The team seems cursed. Three captains, James Horwill, David Pocock and Will Genia, have suffered long-term injuries, while the queue for the physio’s room is so long that the Wallabies’ so-called ‘Broken XV’ is far superior to the often meagre-looking team presently taking the field.
Going into the World Cup, the Wallabies’ talented young ‘Three Amigos’ — Quade Cooper, Kurtley Beale and James O’Connor — were poised to set the tournament alight. Alas, Cooper and Beale were complete flops. As for the injured O’Connor, he has been a ubiquitous presence in vitamin advertisements but absent from the field.
At state level, too, Australian rugby is in recession. An already shallow pool of talent has had to supply a new franchise, the Melbourne Rebels. This is akin to water from the Murray-Darling Basin having to provide for an entirely new state: the result, drought conditions almost everywhere. Only one team, last season’s champions the Queensland Reds, made it through to the knock-out stage of the Super 15, while three of the bottom five spots in the league were occupied by teams with an Australian flag next to their names: the Rebels, the Western Force and the New South Wales Waratahs. The Sydney-based franchise now seems in an almost perpetual state of dysfunction, while the Force is upending the ‘Go West’ spirit of the Australian economy: its best players, like O’Connor and the brilliant Pocock, are beating a path eastward.
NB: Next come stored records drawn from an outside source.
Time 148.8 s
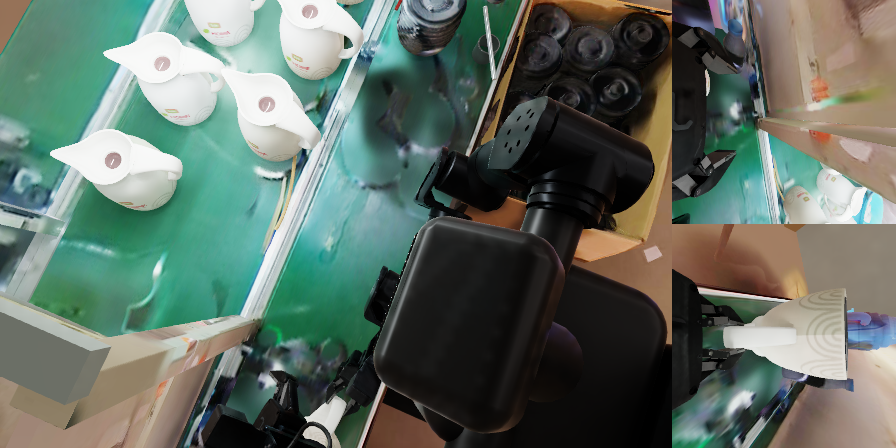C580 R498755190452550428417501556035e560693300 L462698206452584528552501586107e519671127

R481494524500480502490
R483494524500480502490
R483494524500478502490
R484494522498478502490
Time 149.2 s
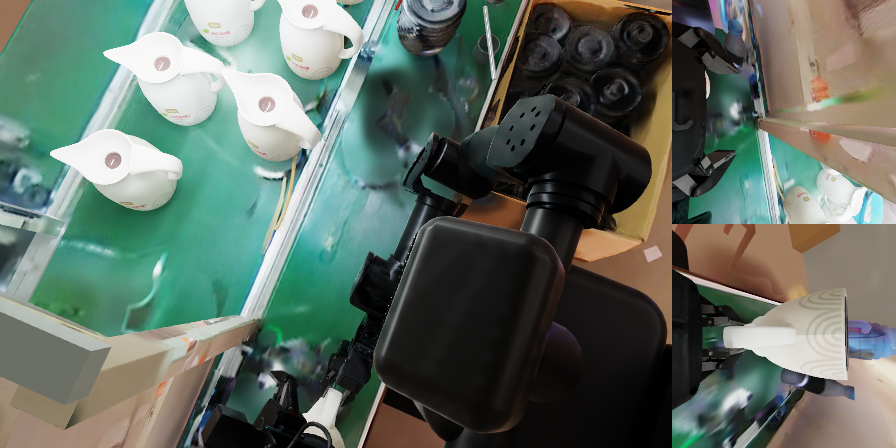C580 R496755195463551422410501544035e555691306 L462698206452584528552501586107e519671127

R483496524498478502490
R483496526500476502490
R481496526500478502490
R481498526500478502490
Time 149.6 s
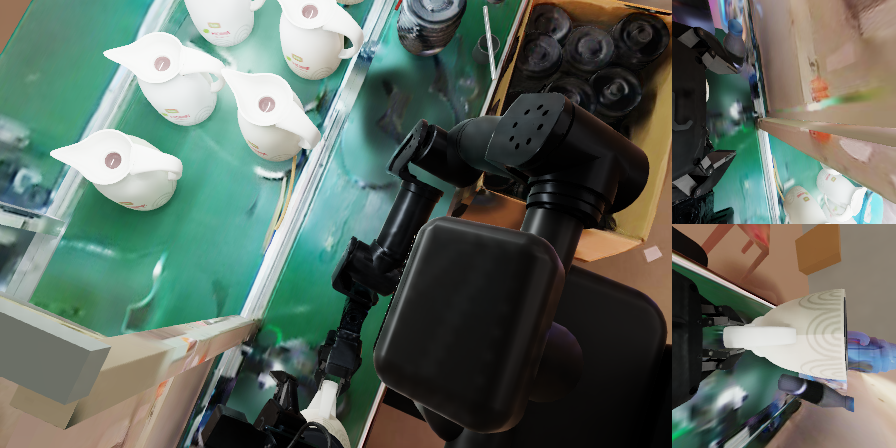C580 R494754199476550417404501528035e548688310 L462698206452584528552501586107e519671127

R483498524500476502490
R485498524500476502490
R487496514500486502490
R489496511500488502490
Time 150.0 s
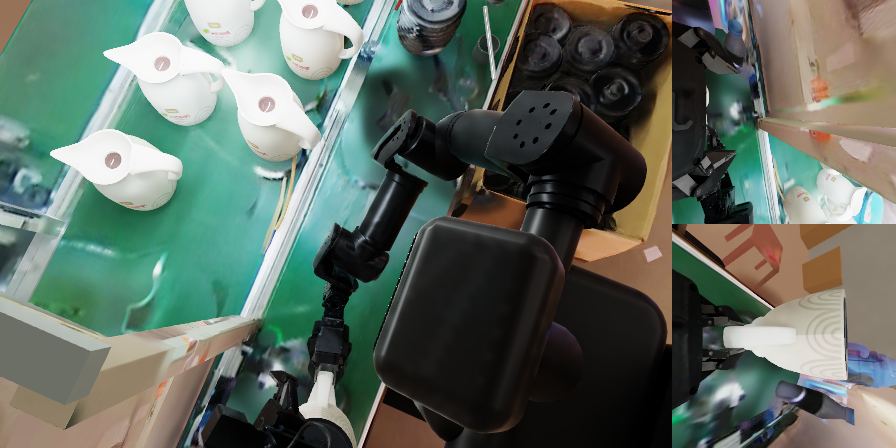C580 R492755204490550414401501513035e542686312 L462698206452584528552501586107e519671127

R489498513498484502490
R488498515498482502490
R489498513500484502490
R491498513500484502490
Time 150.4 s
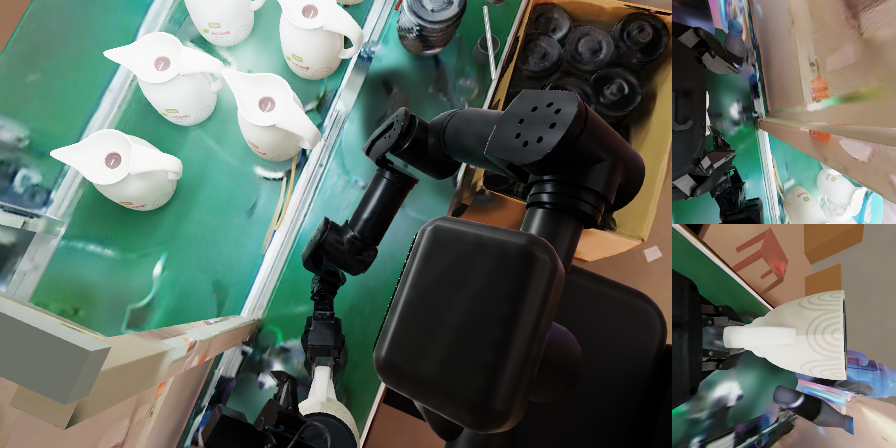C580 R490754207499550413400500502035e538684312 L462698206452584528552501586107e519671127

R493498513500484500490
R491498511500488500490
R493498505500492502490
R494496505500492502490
‘Disruption and decay’ are everywhere, complains Greg Growden, the Sydney Morning Herald’s retiring rugby writer. ‘The defibrillator paddles have to be applied,’ says the Australian’s Wayne Smith, ‘and the first jolt needs to shake loose Robbie Deans from the coaching position.’
As taciturn as Cooper is tattooed, Deans has not adapted well since his move almost five years ago from New Zealand, where he stewarded the mighty Canterbury Crusaders to a record five Super titles. While his tenure has not been an unmitigated disaster — last year, he took the Wallabies to their first tri-nations victory, and the number two world ranking — his selection policies and tactics have been surprisingly changeable. The Wallabies have this year fielded five different full-backs and seven different centre combinations, which is partly through injury but also because of erratic selections. Deans’ gameplan focuses on stopping tries rather than scoring them, a sad comedown for a team once built around attacking buccaneers like David Campese and Mark Ella.
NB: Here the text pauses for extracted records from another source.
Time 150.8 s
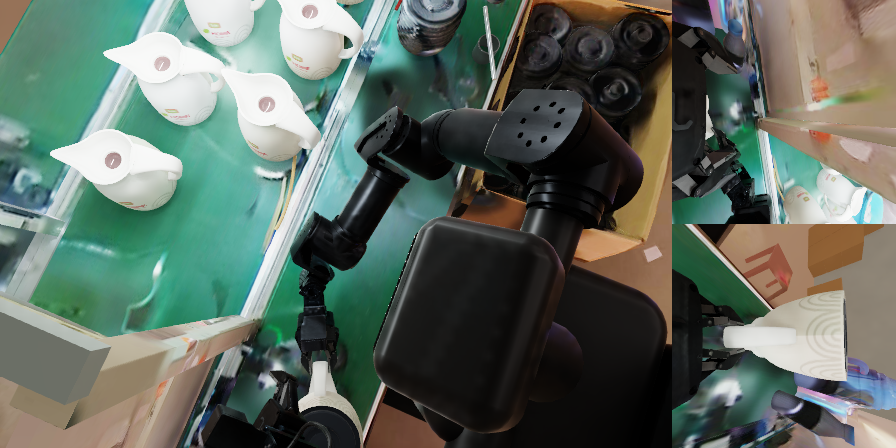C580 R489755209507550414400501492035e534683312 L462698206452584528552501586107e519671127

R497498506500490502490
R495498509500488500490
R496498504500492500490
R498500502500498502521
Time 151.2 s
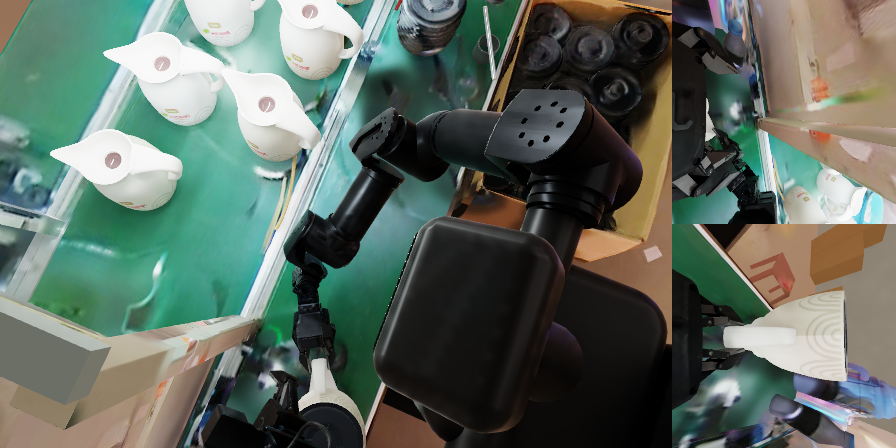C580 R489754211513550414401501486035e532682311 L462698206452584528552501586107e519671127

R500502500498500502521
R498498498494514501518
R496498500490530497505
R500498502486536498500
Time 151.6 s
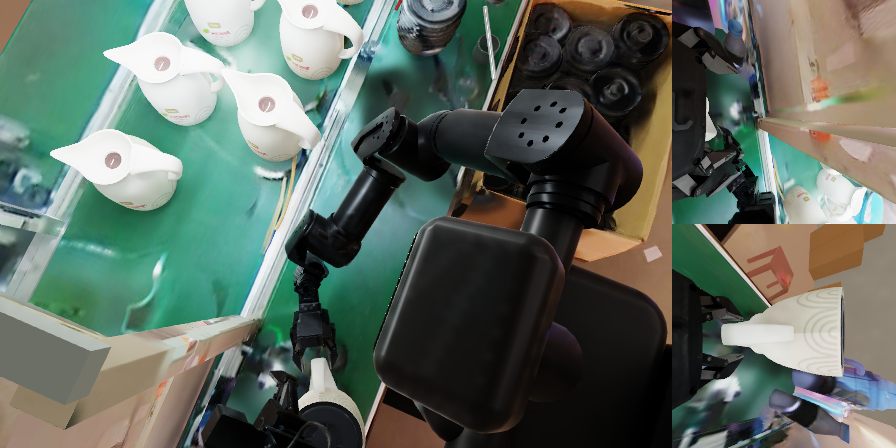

So lifeless has the style of play become that there have been times when I have suspected that Deans is secretly in cahoots with Mark Latham, and thus intent on proving the Latham Doctrine: that league is indeed the game that draws the celestial crowds, while union is broadcast on a continual loop in Purgatory, with extra replays of scrum collapses. Let us give thanks, then, for New Zealand, with their heavenly gales of attacking rugby.
What next? An away win against Argentina eases the pressure slightly on Robbie Deans, and he now looks set to take the team on its annual tour of the northern hemisphere, where at least three wins out of four against France, England, Italy and Wales will be needed to keep his job. Adding to the sense of instability and crisis, however, is the surprise departure last week of John O’Neill, the ARU’s longstanding chief executive, a Deans ally and a Cooper critic.
Just about the strongest reason not to sack Deans right now is that Cooper wants him gone. Were the New Zealander to stay, Australian rugby might lose its most lavishly gifted player to league. Such has been his adolescent petulance, however, that the Wallabies and their fans may well end up sighing, ‘Whatever’.
Nick Bryant, a BBC foreign correspondent, is the author of Adventures in Correspondentland.